The Justification of the Basic Laws of Logic

Take a correct sequent of formal logic, perhaps a simple logical truth, like the law of excluded middle, or something with premises, like disjunctive syllogism, but basically a claim of the form φ.1 Such a sequent attributes the properties of logical truth or logical consequence to a schematic sentence or argument. This paper aims to answer the question of how beliefs in such attributions are justified, on both its descriptive and normative interpretations; I aim to say when we generally take ourselves to be justified in forming such beliefs, and to make it plausible that beliefs formed this way really are justified. We can ask such questions about many domains (e.g. unobserved matters of fact Hume [9]) but there are special difficulties for answering them in logic.
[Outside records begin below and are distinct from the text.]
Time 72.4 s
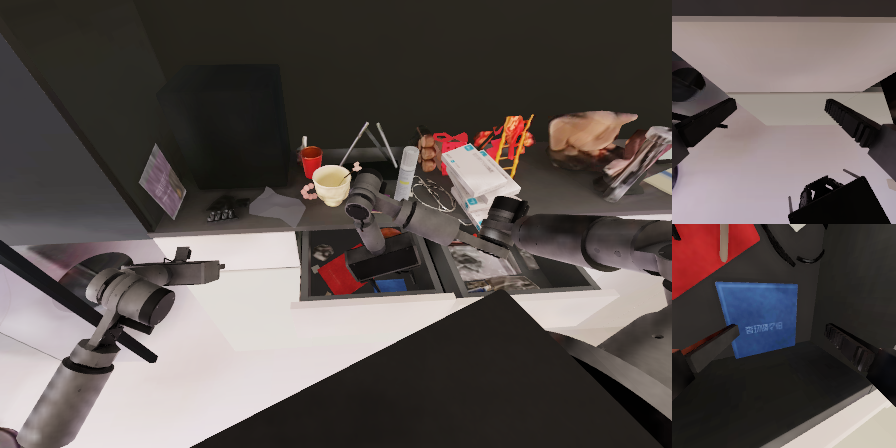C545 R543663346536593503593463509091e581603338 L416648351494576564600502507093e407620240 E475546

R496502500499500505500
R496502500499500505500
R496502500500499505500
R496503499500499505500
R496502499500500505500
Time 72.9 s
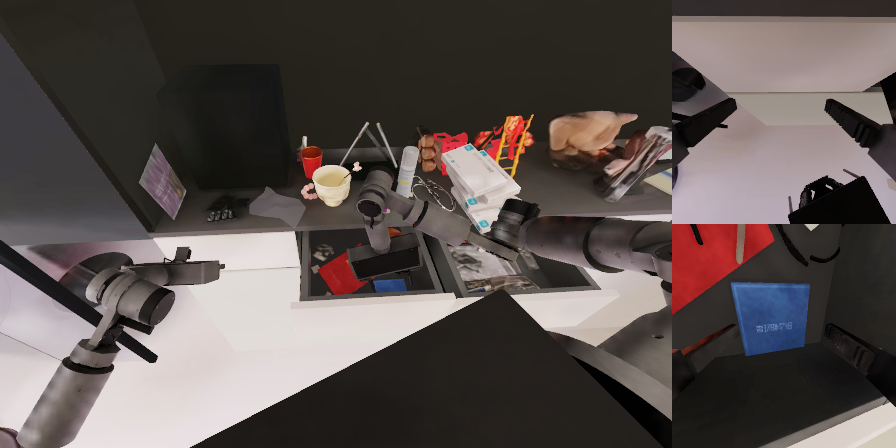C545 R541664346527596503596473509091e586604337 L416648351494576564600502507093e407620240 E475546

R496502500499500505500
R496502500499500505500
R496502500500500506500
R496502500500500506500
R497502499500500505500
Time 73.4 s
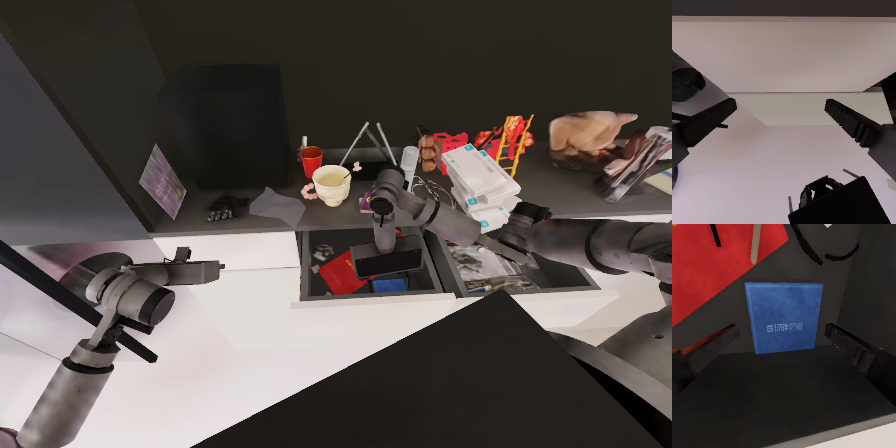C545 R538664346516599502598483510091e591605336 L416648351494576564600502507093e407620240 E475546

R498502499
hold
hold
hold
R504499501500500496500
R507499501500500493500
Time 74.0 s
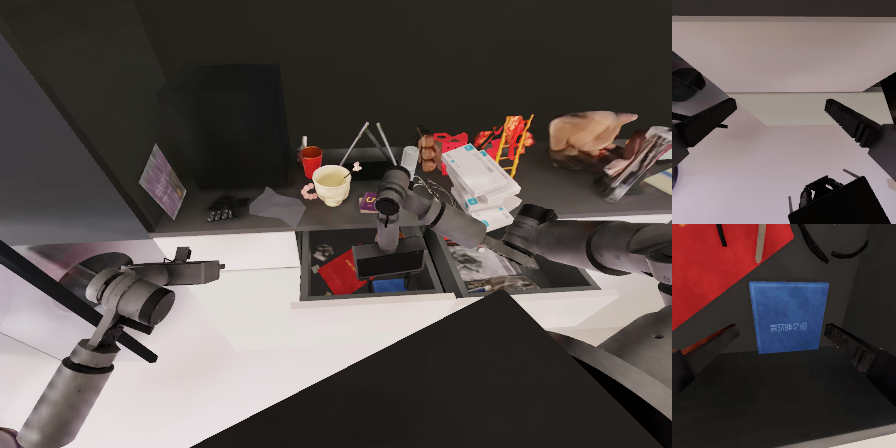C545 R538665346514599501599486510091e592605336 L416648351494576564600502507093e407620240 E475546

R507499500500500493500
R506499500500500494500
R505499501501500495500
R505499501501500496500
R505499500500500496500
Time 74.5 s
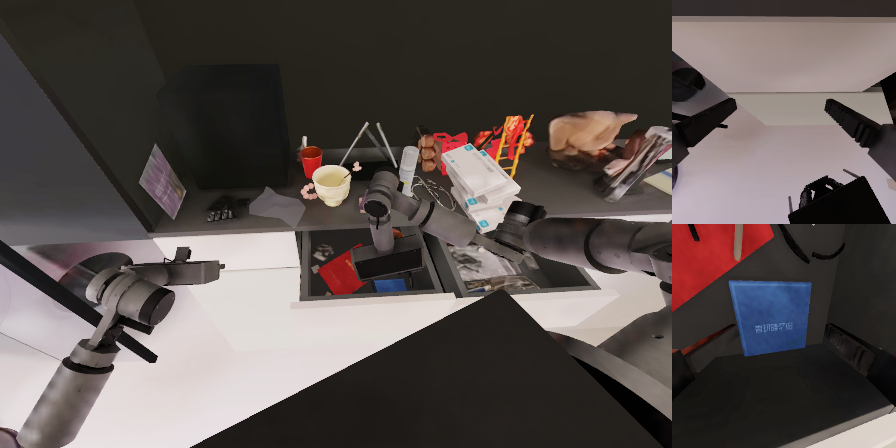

Some of the difficulties stem from the fact that logic is thought to be necessary and a priori; it is difficult to account for both a priori justification, and justification for thinking that something couldn’t have been otherwise. Moreover, it is often thought that logic is epistemically basic; we normally think that it is permissible to presuppose logic in the justification of our beliefs in other domains—engineering and arithmetic, for example, and even in justifying everyday common sense beliefs— yet we are not supposed to presuppose claims from these other domains when justifying our beliefs about logic. Logical beliefs come first, epistemologically speaking.